Hadoop and its filesystem HDFS is open-source software (part of Apache) for distributed processing of Big Data.
Keras is a high-level neural networks API, written in Python and capable of running on top of either TensorFlow, CNTK. It was developed with a focus on enabling fast experimentation.
Python has become a competitor as go-to language for all things data-science.
Developed by the Google Brain team, Tensorflow is now under Apache 2.0 open source license, and is one of the best applications for neural networks.It's written in Python, C++ and CUDA.
Scala is a modern multi-paradigm programming language stemming from Java. It is designed to express common programming patterns in a concise, elegant, and type-safe way. Spark loves Scala (not the choir though).
Part of the world of machine learning technologies and neural network, torch is an open source machine learning library, based Lua (using LuaJIT as scripting language).

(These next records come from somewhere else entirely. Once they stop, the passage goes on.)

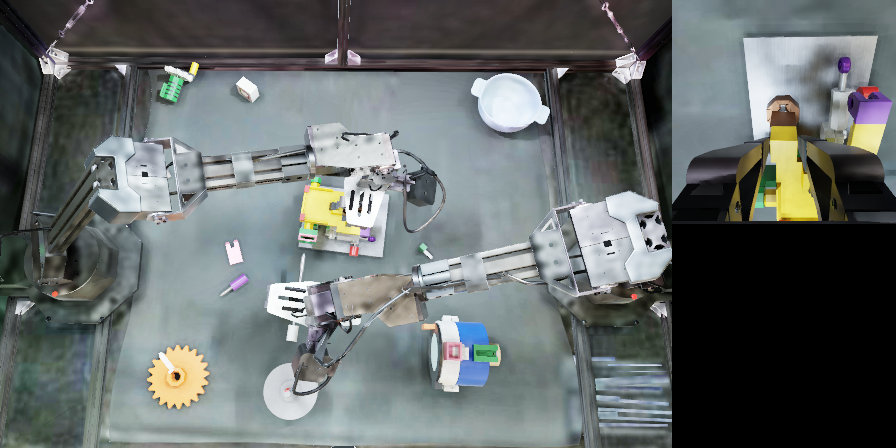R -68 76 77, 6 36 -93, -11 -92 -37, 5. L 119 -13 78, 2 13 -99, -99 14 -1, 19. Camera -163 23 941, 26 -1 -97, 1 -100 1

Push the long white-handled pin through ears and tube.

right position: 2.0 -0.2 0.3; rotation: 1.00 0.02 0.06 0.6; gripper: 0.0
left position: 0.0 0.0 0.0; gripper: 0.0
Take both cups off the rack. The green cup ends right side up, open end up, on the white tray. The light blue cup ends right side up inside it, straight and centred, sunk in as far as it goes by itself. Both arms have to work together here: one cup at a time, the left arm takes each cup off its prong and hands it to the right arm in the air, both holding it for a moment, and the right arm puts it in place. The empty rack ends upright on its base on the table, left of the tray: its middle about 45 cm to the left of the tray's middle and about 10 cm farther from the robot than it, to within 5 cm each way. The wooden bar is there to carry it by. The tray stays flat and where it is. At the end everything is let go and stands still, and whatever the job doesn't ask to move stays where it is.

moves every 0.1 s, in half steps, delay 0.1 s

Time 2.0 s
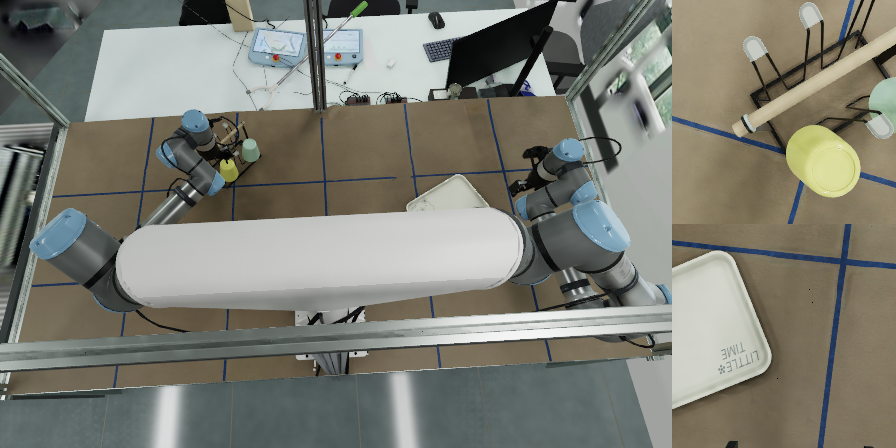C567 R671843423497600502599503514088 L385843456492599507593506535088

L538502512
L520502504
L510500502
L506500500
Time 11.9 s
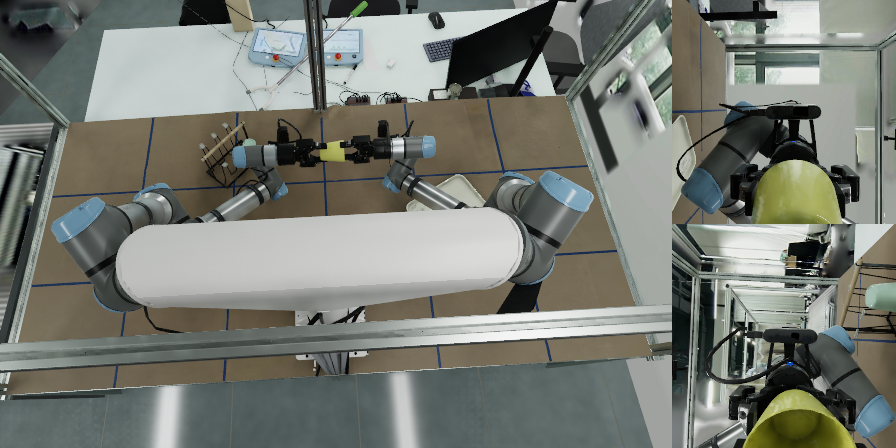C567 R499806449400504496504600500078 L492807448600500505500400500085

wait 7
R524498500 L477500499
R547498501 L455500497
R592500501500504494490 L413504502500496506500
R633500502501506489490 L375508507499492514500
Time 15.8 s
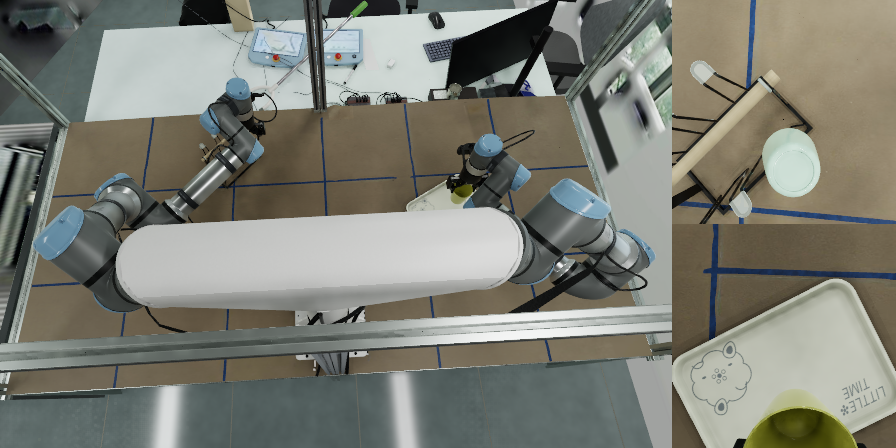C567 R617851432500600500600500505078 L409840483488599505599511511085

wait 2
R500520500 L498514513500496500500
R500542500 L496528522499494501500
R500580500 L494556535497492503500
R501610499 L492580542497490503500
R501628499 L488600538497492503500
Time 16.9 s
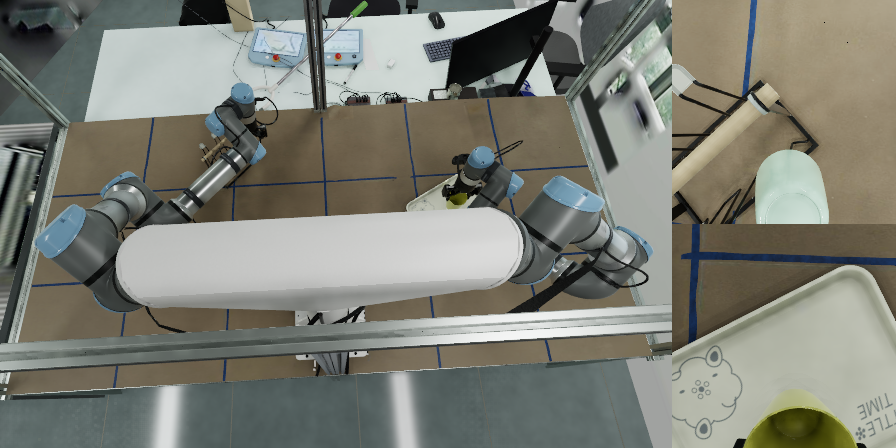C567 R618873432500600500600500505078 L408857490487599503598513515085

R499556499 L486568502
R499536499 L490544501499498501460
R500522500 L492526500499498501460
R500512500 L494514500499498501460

Apache Kafka is an open-source stream-processing software platform developed by the Apache Software Foundation written in Scala and Java. The project aims to provide a unified, high-throughput, low-latency platform for handling real-time data feeds.
R is the go-to tool of our Data Scientists. It's great for exploratory analysis and allows easy access to statistical, mathematical and machine learning functions.

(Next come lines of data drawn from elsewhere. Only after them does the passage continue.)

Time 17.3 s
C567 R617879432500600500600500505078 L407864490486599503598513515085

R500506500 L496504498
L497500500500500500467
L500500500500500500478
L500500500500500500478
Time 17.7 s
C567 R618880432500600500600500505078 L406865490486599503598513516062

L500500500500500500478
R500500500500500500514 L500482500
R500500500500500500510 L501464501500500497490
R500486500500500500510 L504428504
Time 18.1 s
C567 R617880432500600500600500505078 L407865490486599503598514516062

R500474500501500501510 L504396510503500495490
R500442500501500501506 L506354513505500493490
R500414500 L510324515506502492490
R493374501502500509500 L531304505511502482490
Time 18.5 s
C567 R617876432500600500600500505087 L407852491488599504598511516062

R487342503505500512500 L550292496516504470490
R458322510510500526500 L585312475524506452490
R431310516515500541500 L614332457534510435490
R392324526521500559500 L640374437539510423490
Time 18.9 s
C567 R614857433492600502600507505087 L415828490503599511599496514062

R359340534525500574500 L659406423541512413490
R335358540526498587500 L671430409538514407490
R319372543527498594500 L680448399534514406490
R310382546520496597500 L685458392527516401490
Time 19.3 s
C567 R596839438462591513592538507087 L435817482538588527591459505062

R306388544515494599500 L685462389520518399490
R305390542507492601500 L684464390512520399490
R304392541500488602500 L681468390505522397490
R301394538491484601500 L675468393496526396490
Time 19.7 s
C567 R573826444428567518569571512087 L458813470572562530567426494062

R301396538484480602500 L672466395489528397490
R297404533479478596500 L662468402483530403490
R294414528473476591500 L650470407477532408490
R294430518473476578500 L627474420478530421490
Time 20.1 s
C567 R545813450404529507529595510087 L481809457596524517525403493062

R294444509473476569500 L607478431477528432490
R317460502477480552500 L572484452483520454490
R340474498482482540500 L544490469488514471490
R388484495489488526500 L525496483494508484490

The Apache Hive data warehouse software facilitates querying and managing large datasets residing in distributed storage. Hive provides a mechanism to project structure onto this data and query the data using a SQL-like language called HiveQL.
Spark can run on Hadoop 2's YARN and can read any existing Hadoop data. It is developed to run programs faster by making more use of in-memory data processing. Spark developers claim that it runs 100 times faster than Hadoop MapReduce in memory or 10 times faster on disk.